Eligibility under the DPIIT Quality Control Order rests on a firm’s track record and capabilities, not just a single test. The order extends benefits to manufacturers that have shown consistent QCO adherence over three continuous years without default (PIB). An Implementation Committee, chaired by DPIIT and including BIS, the Department of Commerce, the Department of Consumer Affairs, and the Directorate General of Foreign Trade, will examine applications .
The transition facilitation order enables a flexible sourcing framework for industry while upholding quality standards, according to the official DPIIT statement.

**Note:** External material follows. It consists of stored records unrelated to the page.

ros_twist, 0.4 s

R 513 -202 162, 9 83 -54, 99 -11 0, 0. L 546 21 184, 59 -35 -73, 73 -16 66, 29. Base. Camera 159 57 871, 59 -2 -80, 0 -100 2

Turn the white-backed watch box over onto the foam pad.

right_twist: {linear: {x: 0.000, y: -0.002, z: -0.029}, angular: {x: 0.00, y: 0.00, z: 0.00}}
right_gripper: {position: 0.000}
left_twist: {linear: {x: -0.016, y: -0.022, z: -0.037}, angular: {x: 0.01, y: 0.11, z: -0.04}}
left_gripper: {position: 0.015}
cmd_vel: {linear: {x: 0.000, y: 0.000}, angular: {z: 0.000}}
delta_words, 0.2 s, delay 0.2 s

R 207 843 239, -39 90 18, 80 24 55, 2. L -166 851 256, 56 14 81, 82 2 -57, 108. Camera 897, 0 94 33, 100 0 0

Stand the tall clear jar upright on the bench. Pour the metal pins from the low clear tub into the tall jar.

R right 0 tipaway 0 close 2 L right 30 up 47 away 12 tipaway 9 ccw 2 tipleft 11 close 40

So the committee, not a fixed inspection, decides access. That gives DPIIT room to weigh innovation and localisation. It also means clear, published criteria will matter for fairness.
How is industry reacting?
Industry response to the DPIIT Quality Control Order has been cautiously positive, with a clear call for transparency. The Global Trade Research Initiative (GTRI) welcomed the intent but flagged the risk of discretion. Its founder, Ajay Srivastava, called the framework a “QCO Plus” system and warned it could swap one delay for another.

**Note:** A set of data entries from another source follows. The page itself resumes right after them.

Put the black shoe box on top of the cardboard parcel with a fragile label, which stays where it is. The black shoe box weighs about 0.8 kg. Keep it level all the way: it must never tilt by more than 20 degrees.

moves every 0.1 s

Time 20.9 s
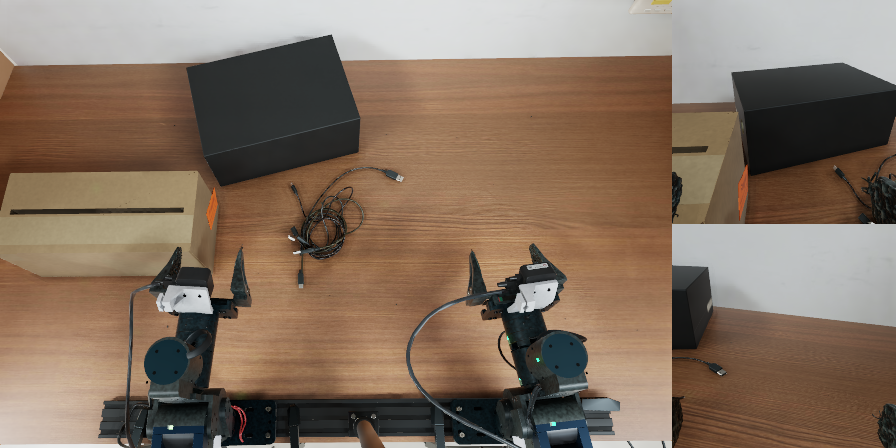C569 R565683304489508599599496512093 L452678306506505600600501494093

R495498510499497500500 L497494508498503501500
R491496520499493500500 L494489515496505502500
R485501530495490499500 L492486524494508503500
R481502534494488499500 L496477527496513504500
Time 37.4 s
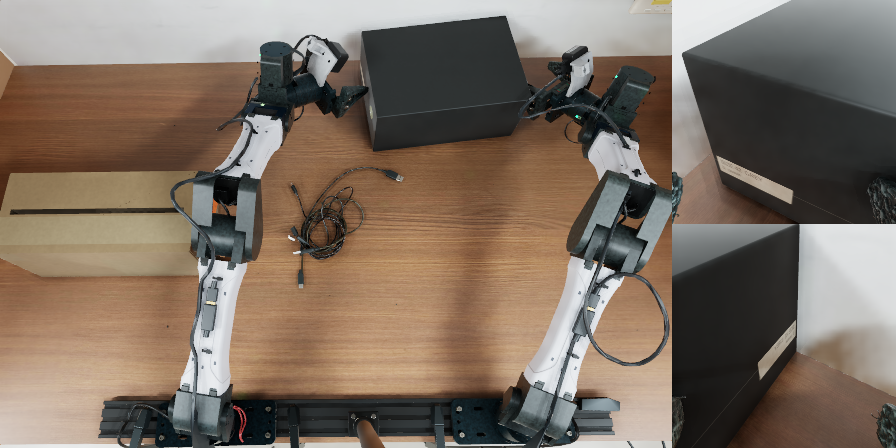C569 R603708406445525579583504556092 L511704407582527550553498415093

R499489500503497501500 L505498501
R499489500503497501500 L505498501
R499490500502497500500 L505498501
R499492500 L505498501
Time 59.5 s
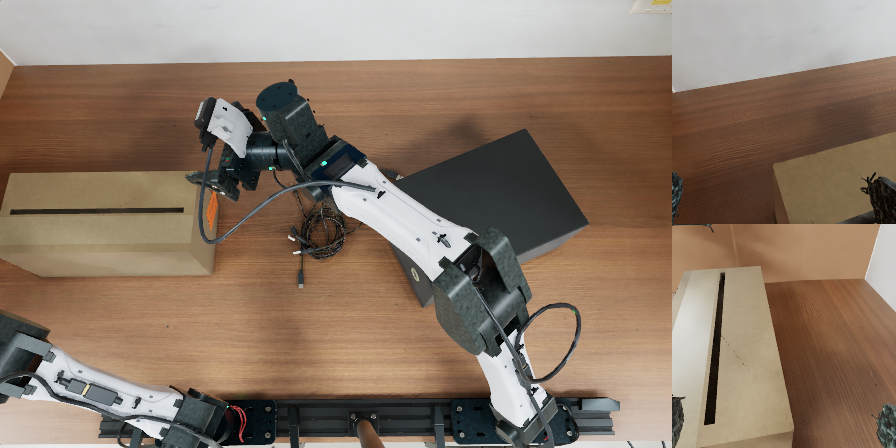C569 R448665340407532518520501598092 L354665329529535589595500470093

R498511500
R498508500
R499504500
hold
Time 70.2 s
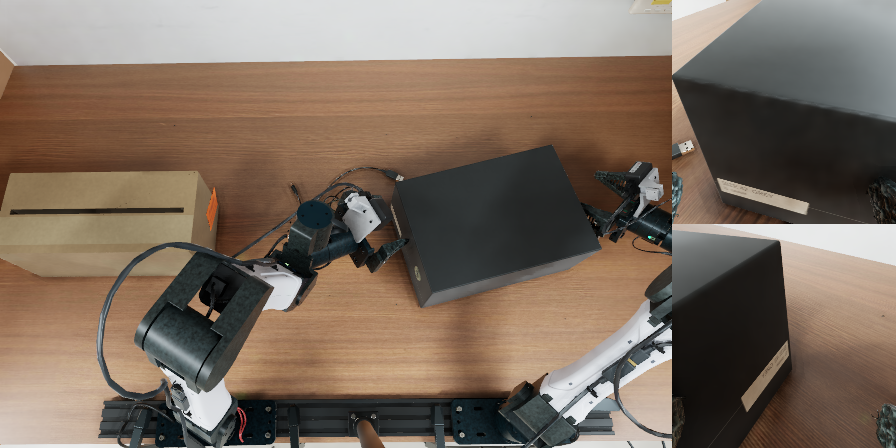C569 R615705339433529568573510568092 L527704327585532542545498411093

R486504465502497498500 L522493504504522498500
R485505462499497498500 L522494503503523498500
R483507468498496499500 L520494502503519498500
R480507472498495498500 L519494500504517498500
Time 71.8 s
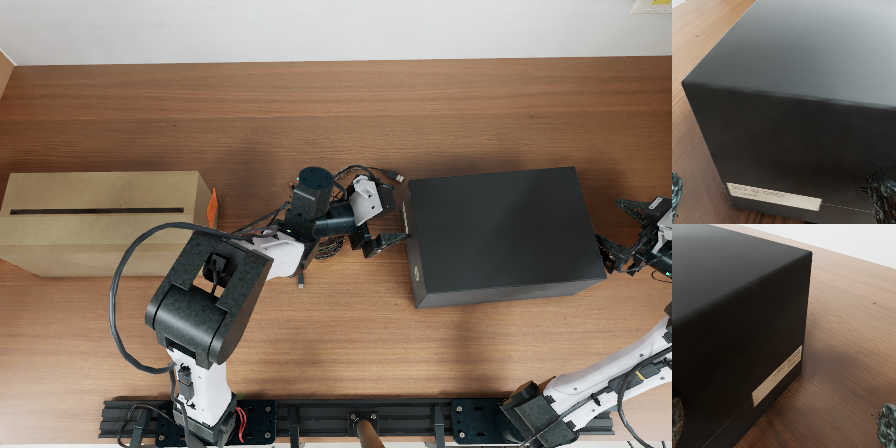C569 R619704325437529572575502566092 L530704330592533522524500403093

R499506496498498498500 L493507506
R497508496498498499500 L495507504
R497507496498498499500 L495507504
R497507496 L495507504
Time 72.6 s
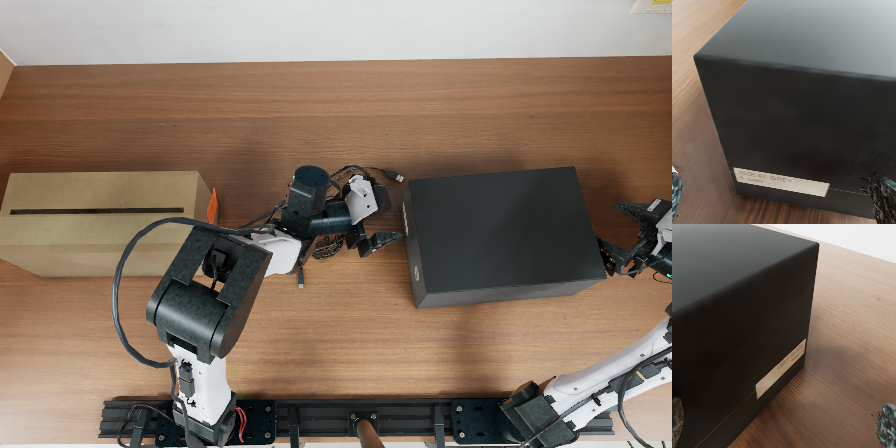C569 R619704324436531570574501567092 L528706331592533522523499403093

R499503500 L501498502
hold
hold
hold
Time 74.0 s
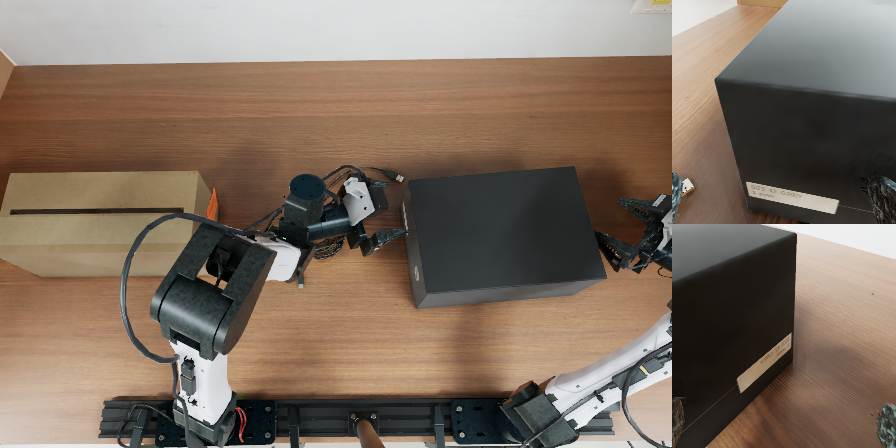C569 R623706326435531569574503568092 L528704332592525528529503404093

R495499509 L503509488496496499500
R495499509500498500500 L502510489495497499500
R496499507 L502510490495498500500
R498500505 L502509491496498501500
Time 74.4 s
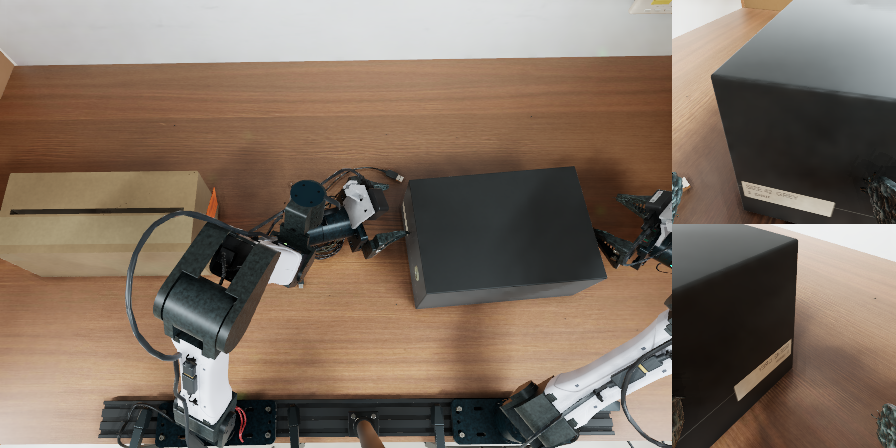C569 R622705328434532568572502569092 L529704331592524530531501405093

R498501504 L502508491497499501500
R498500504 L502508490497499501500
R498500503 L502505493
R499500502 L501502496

| Route | Basis | Speed signal |
|---|---|---|
| Scheme I (ISI Mark) | Factory inspection | Slower, long-standing complaint |
| Scheme II (new route) | Self-declaration registration | Faster to obtain |
GTRI urged DPIIT to set clear timelines, ideally deciding applications within 60 to 90 days, plus an appeals mechanism. What sets this reform apart is its performance-based design, which rewards a clean compliance record rather than applying one fixed rule to all.
What’s Next
The next milestone is operational detail. GTRI and trade bodies want DPIIT to publish eligibility criteria, documentation rules, and processing timelines, ideally before the end of 2026. A digital application and tracking system would also build trust. Will DPIIT release these guidelines fast enough to make the new route a real win for founders?